5 myths about school choice debunked

5 myths about school choice debunked

Despite the misinformation, Michigan’s kids would benefit from school choice

With the topic of school choice at the forefront in Michigan, many myths have come into circulation. It can be difficult to assess what is or isn’t true.

Here are 5 common myths about school choice – and the truth about them.

1. MYTH: School choice is ineffective

Some opponents of school choice say that more opportunity will not lead to better educational outcomes. While some short-term studies show an adjustment period for students, those focusing on the long term show that choice programs improve student performance. Out of 17 random assignment studies, 11 found school choice having a positive effect on program participant test scores, compared to four that had neutral effect.

Choice also means that schools will begin to compete for students by raising the bar.  20 out of 21 random assignment studies showed that school choice programs led to improved outcomes for district schools.

2. MYTH: School choice hurts teachers and students who stay in district schools

Parents who choose to keep students in their current districts schools can rest assured that the funds for that student – and, in some cases, additional funds – remain in that school. Additionally, resources and staff do not decrease based on student enrollment, successfully allocating the same or more resources to fewer students.

3. MYTH: School choice increases educational inequality

A common myth about school choice is that it will benefit students with economic advantages while leaving low-income students behind. School choice actually creates more diverse schools that overcome the barriers of location-based segregation. School choice gives students born into low-performing school districts the opportunity to attend higher-performing schools. A random assignment study conducted by the Department of Education found that a DC school choice program increased the chances of students reaching graduation, with 91% of students in the program graduating compared to 70% of students whose applications to the program were not successful.
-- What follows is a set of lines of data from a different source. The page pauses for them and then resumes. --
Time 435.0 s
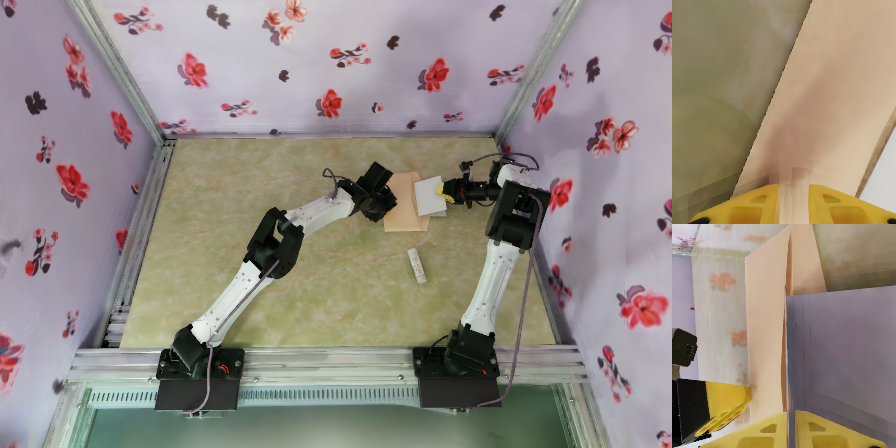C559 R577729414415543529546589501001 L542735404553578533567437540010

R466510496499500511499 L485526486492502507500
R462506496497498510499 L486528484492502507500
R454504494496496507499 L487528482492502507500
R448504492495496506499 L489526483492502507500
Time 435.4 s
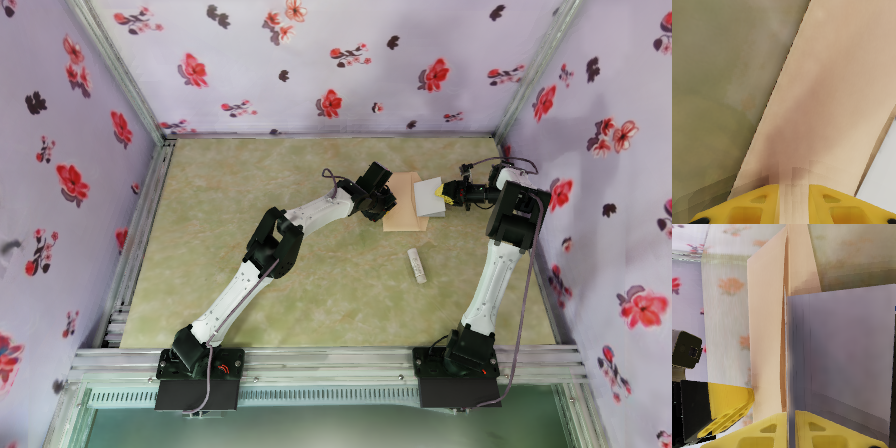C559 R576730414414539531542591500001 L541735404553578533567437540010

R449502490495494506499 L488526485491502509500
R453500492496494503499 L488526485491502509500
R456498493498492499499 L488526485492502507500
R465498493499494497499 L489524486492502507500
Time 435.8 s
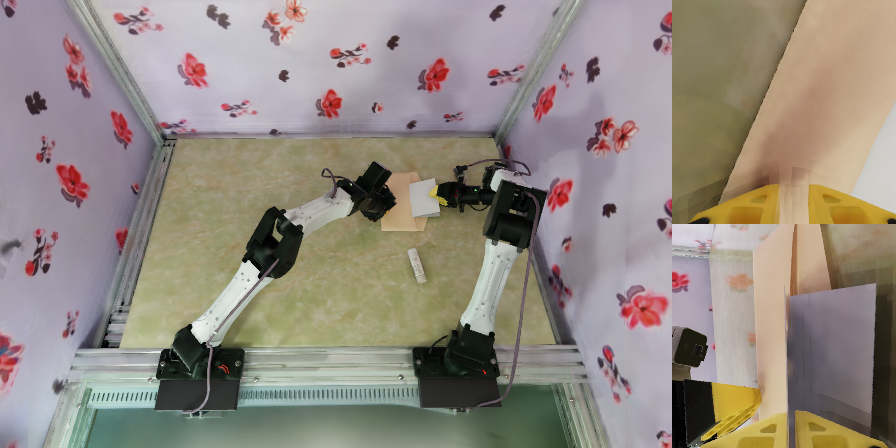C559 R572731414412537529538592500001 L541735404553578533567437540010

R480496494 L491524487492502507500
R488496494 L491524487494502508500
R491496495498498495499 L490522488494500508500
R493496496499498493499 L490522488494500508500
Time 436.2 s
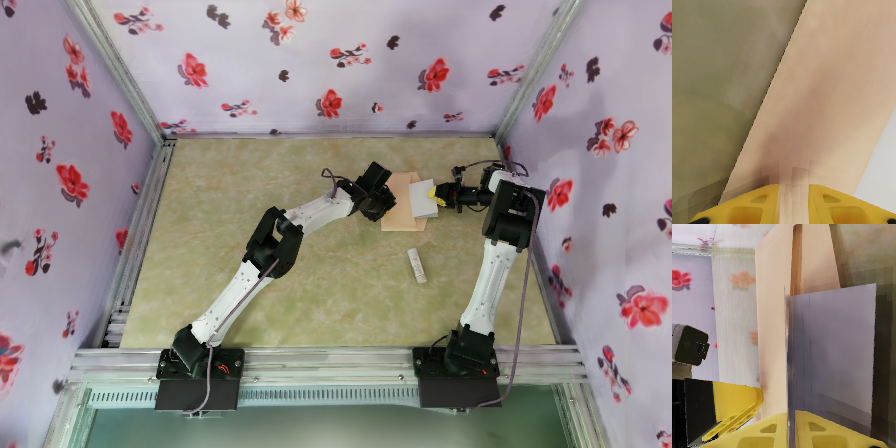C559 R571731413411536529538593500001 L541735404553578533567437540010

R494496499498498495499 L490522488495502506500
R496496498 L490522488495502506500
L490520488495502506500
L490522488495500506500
4. MYTH: School choice ignores special needs students

School choice is specifically designed to cater to the special needs of every individual. By transferring educational choice to the parents, the people who know their child best can make the best decision based on what each program has to offer.
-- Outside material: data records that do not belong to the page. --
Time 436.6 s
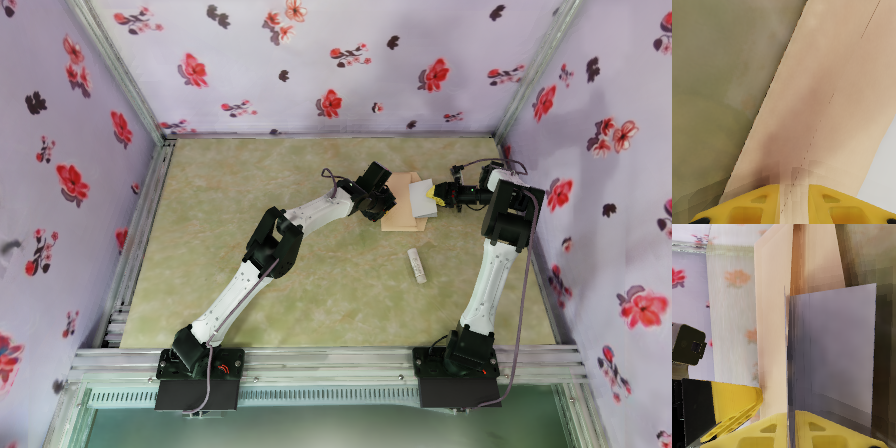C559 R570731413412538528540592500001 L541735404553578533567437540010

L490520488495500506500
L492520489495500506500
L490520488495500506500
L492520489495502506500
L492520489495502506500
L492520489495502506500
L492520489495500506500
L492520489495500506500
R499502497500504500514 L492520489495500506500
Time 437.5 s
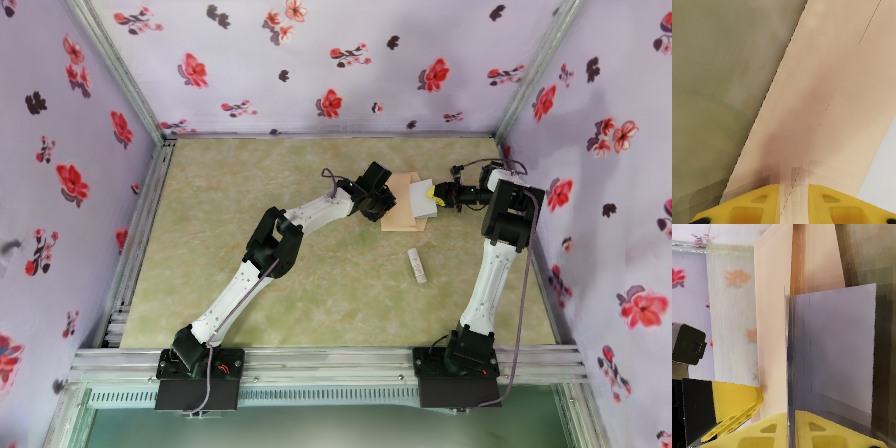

Parents can find schools and programs that provide tutoring, occupational, behavioral and speech therapies and even mental health services. Some school choice programs are even created specifically for special needs. One study of Florida’s McKay Scholarship Program found that 89% of special-needs students who were utilizing the scholarships to enroll in schools that were better suited to their needs re-enrolled the following year.

5. MYTH: School choice means private schools

The whole point of school choice is just that – choice. Private schools are one option among many. Charter schools, magnet schools, open enrollment, homeschooling and learning pods are all examples of the sort of options parents have under school choice programs – along with the option to leave their children in their current district school. Even then, students can benefit from school choice programs that allow parents funds for extra tutoring or other customized learning needs.

Now that you’re armed with the truth about school choice, get ready to bust myths when you hear them! Every child deserves an equal opportunity to succeed.